Title: Robert Hughes's memoir.
Post by Kevin Cryan on Today at 09:22
Robert Hughes's 2006 memoir, Things I Didn't Know, is Nicholas Lezard's paperback choice (http://books.guardian.co.uk/review/story/0,,2174194,00.html) in the Review section of The Guardian today.
..........here is the memoir of a young man's education, sentimental and intellectual, of a kind that will be familiar to those who have read Clive James's autobiographies. I'm afraid the comparison is unavoidable: contemporaries at Sydney University, they are both muscular humanist writers, confident of their opinions, intolerant of bullshit (as they see it), and both, if my memory of James's oeuvre serves me correctly, in Florence, or nearly there, at the time of the floods of 1966. (At least one anecdote about the destruction is told by each man.)

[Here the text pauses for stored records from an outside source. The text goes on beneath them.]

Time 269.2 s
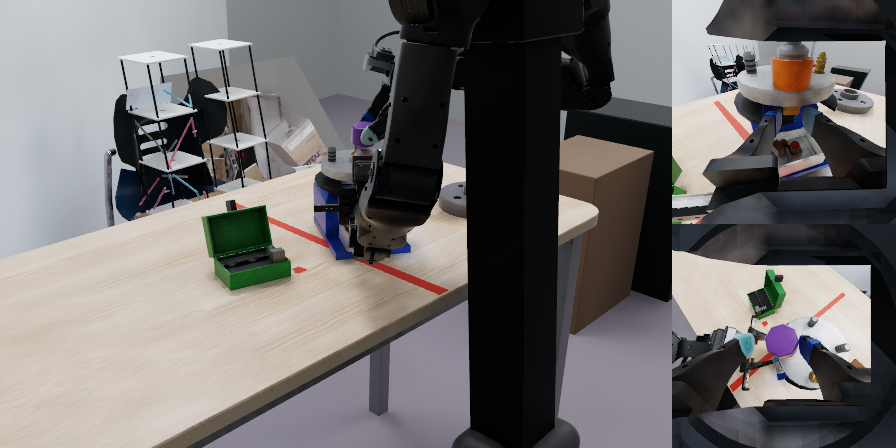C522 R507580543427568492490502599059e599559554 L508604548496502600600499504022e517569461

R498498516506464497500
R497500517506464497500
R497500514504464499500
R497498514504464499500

But Hughes is a less showy stylist than James, no less anxious to produce something readable and useful, but a little less anxious to please. In fact, there is a great curmudgeonliness in Hughes that surfaces from time to time, and results in his being occasionally branded as an "elitist" in his native country. No less traumatic than his car accident were the legal proceedings that followed it, and the first chapter ends with a ringing denunciation of the hypocrisy and fabrications of the Australian media.
Geoff Dyer's New York Times review (http://www.nytimes.com/2006/09/24/books/review/Dyer.t.html), published almost a year ago to the day, is less admiring of Hughes's writing, but interesting to read nonetheless.
Title: Re: Robert Hughes's memoir.
Post by Murray McGlew on 21.12.10 at 01:50
I've just read a book (a few years old now) by another contemporary of Hughes and James, "Josh Hartnett Definitely Wants to do This" by Bruce Beresford.
It isn't, as I'd supposed, an autobiography but extracts from a diary over a couple of years during which time he makes no films but does endless work on one doomed project after another. An entertaining read, although it leaves me wondering how anything worthwhile ever gets made. Beresford wonders similarly at various times in the book.
Beresford of course gets many mentions in the Unreliable Memoirs series, and such is the overlap in chronology he must have been well known to Pete as well. Both our boys get mentioned, including some musing along the lines that Andrew Lloyd Weber didn't have a decent librettist for much of his career, and he would have done well to have used Clive James if only he (Weber) had known about his (James') excellent work with Pete Atkin.
The eternal problem that a director faces apparently is that no on will put up money for a film unless some big stars are signed, and no big stars will sign unless the money is committed.